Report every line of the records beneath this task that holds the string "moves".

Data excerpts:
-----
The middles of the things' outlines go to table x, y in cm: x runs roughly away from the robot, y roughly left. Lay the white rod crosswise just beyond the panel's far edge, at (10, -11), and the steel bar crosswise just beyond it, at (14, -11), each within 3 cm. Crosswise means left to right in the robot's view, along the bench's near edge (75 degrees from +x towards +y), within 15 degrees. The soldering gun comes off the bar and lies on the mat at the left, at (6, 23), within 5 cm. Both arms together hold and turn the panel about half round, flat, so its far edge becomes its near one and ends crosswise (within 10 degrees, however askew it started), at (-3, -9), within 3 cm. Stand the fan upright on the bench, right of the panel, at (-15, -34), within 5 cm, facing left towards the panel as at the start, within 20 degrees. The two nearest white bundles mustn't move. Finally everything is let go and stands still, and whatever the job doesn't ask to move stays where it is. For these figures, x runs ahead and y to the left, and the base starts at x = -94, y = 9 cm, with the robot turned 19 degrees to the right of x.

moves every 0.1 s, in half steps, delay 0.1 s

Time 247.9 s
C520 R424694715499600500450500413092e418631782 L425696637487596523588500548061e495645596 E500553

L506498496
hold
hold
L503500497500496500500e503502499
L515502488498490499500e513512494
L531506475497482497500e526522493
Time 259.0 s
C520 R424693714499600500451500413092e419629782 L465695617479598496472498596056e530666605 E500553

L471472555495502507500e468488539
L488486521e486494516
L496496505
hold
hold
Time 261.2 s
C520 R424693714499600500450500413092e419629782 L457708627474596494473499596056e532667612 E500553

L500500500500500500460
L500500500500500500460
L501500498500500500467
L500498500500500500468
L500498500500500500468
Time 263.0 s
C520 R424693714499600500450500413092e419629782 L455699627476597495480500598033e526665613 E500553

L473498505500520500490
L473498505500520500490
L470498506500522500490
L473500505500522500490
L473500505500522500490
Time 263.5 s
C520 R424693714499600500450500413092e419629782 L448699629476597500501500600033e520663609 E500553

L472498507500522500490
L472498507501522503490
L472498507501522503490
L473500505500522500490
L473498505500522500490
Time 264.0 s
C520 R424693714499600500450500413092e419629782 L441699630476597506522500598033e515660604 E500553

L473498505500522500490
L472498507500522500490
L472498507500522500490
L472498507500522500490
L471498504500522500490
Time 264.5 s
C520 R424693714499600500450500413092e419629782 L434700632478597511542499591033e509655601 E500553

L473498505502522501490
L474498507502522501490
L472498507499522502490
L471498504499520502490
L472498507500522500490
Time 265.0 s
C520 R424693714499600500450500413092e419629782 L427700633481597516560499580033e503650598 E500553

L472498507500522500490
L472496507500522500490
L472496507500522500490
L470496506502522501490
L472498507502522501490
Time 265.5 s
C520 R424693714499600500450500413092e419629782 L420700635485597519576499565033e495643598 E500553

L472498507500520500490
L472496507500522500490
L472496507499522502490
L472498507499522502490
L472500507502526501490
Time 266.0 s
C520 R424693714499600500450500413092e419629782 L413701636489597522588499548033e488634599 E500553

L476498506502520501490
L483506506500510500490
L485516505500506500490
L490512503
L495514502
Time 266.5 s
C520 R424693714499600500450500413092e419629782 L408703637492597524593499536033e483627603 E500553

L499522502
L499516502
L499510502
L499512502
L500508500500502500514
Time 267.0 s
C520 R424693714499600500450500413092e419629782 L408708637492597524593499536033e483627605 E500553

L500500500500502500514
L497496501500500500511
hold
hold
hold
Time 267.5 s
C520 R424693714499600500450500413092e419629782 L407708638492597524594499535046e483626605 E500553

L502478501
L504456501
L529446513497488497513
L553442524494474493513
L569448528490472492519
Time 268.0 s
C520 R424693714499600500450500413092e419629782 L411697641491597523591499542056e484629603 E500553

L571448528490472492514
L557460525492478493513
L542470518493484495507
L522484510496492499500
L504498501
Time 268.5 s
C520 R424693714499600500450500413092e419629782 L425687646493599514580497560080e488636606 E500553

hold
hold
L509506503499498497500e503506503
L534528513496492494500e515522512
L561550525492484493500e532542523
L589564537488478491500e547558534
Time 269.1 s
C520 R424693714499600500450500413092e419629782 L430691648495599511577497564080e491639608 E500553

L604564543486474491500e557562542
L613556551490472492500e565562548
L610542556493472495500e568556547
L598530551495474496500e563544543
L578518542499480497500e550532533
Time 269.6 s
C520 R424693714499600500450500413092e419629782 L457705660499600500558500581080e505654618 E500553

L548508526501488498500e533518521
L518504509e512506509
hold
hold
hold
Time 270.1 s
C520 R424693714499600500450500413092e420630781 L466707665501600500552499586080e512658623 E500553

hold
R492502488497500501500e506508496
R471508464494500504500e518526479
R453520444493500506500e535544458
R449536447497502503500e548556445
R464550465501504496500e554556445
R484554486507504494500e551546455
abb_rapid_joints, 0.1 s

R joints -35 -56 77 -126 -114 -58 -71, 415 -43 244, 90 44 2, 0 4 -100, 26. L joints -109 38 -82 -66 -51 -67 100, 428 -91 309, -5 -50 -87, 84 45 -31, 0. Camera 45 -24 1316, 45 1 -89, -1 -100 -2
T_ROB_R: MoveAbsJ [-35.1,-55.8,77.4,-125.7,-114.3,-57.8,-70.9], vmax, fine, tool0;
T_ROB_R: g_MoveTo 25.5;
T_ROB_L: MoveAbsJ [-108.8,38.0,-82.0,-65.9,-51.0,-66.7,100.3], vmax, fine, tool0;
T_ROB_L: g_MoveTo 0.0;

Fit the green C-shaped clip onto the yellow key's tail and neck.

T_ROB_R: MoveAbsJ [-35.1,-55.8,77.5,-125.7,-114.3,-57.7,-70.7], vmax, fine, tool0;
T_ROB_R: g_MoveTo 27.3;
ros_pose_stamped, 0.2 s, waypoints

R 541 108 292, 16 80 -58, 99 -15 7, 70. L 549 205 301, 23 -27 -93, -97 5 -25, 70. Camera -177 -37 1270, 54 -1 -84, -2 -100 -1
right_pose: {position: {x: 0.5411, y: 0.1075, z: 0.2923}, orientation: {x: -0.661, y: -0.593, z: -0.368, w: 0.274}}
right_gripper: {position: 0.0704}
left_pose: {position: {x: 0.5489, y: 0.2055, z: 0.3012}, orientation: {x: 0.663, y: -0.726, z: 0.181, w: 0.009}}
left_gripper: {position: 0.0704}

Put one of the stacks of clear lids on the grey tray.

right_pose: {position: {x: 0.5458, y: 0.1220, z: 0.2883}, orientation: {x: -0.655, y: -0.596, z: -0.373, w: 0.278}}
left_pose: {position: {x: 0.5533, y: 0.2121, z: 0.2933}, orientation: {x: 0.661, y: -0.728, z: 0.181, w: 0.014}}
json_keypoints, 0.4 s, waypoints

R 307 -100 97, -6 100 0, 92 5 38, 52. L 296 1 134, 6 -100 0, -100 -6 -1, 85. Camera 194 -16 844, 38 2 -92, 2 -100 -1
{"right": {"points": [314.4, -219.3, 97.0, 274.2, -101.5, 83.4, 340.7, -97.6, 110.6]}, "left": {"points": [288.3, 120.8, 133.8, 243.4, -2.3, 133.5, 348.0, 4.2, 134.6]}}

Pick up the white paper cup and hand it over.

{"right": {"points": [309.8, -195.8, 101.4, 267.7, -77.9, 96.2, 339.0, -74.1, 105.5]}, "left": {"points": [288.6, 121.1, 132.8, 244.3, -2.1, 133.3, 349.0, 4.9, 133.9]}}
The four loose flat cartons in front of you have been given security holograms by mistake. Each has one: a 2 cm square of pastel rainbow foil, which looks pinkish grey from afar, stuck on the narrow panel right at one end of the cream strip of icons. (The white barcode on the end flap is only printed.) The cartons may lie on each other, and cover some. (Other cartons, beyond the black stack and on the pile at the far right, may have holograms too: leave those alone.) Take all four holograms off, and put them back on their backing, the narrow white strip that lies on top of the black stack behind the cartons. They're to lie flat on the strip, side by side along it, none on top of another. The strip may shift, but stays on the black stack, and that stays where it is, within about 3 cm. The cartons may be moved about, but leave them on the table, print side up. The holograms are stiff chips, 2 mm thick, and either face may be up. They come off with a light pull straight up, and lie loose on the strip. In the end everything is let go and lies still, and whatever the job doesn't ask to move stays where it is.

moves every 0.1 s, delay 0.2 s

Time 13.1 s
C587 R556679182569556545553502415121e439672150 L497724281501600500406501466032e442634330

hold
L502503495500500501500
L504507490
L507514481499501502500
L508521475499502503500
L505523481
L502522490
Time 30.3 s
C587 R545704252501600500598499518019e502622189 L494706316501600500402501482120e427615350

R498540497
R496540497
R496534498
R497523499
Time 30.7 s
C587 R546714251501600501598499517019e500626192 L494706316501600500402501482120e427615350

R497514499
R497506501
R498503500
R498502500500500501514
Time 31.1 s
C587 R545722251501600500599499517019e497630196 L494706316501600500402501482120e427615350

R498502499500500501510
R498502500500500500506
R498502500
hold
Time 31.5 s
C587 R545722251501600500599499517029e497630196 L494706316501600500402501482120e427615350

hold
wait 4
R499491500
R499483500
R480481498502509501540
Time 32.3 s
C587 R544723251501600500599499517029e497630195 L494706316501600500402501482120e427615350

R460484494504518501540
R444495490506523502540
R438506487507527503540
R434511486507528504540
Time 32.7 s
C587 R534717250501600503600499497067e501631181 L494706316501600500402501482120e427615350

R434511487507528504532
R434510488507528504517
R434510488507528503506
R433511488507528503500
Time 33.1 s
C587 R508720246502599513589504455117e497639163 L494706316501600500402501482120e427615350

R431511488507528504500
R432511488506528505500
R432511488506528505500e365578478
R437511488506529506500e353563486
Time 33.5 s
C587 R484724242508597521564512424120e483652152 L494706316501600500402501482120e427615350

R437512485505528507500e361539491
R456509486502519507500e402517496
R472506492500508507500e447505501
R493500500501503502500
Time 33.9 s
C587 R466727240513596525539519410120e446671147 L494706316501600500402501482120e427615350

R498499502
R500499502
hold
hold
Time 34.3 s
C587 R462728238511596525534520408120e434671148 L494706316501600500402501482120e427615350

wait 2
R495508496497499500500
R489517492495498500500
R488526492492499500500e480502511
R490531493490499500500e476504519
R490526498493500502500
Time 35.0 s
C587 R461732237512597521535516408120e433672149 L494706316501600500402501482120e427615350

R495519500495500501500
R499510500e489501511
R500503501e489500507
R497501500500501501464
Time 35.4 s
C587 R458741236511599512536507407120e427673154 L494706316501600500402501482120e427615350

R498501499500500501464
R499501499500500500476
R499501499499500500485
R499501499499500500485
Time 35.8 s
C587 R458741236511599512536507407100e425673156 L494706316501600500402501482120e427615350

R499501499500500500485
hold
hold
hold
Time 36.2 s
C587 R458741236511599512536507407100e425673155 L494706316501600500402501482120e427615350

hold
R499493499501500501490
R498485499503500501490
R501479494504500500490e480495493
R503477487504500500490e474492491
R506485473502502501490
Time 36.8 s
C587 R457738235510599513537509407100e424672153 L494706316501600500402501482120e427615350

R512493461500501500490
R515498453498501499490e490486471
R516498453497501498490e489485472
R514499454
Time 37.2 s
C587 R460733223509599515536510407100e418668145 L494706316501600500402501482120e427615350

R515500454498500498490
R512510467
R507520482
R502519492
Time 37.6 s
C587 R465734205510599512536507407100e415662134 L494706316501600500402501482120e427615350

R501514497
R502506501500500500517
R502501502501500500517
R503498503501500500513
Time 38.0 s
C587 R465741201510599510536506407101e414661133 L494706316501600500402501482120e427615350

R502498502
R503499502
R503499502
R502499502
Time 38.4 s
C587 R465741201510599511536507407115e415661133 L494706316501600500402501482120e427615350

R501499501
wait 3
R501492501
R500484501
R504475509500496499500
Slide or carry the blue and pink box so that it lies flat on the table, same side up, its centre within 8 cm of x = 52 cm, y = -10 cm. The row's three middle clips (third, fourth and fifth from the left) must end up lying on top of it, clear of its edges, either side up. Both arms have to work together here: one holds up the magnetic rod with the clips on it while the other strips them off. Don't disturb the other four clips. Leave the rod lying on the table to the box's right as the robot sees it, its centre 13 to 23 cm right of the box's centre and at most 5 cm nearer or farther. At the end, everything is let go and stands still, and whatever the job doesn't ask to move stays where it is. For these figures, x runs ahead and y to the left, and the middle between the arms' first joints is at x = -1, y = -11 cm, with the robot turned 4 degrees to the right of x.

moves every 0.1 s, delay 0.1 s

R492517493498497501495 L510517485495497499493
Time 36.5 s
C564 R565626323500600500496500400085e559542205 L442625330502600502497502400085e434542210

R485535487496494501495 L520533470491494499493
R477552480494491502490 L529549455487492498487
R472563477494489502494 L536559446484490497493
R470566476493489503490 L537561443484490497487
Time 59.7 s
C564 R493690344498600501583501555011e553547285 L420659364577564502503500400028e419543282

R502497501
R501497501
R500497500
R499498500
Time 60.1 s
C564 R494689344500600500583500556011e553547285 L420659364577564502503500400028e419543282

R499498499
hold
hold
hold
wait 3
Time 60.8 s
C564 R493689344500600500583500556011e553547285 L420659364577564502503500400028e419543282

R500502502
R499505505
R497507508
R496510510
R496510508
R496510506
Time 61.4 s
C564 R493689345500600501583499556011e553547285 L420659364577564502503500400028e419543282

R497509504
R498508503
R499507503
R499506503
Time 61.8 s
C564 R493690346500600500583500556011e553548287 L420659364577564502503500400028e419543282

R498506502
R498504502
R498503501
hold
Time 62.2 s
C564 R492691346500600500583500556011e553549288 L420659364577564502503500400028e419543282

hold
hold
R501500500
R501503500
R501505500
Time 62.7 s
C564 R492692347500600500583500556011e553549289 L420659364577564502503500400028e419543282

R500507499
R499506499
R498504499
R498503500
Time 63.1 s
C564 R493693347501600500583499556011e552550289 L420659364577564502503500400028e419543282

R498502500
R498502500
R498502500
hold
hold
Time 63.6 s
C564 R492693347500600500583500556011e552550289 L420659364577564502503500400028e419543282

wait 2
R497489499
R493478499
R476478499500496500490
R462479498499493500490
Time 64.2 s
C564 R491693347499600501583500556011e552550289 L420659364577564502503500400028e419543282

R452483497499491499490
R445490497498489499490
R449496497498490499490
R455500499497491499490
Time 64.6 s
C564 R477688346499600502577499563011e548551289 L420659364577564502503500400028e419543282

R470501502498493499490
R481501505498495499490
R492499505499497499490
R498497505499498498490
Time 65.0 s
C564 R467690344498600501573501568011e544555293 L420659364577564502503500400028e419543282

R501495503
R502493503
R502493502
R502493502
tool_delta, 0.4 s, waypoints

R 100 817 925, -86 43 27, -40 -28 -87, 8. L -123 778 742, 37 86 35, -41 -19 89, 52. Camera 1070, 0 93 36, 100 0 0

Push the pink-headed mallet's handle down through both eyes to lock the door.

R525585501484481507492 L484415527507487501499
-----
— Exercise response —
moves every 0.1 s, in half steps, delay 0.1 s
moves every 0.1 s, delay 0.2 s
moves every 0.1 s, delay 0.1 s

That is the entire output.